Prometheus and Grafana

A copy-paste Prometheus and Grafana stack that scrapes Tale's two metrics endpoints, plus a starter dashboard and a first alert rule.

3 min read

This is the worked example behind Observability config: a Prometheus and Grafana pair you can drop next to Tale, pointed at the two bearer-token metrics endpoints, with a starter dashboard and one alert rule to build on. It's for self-hosted operators who have already set METRICS_BEARER_TOKEN and now want live graphs instead of a curl against /metrics.

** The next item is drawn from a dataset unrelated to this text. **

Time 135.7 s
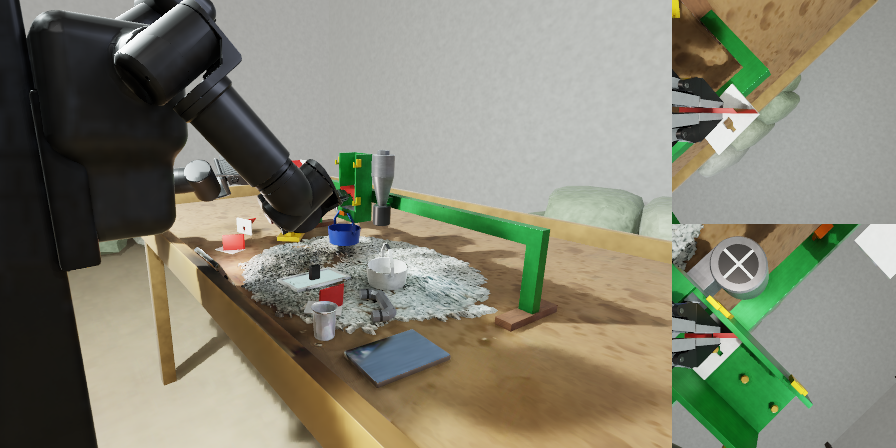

The config-reference page lists the endpoints and the single scrape stanza; this page stands the whole stack up end to end. Everything here runs on the same host as Tale, so no metric leaves the box.

Before you start

Set METRICS_BEARER_TOKEN in your .env and restart the proxy — without it the two endpoints return 401 to every request, and Prometheus will show each target as down. The endpoints, and what each one carries, are the table in Observability config: /metrics/platform and /metrics/convex (the latter now carries the in-process RAG and crawl timings), both served by tale-proxy over the same hostname as the app.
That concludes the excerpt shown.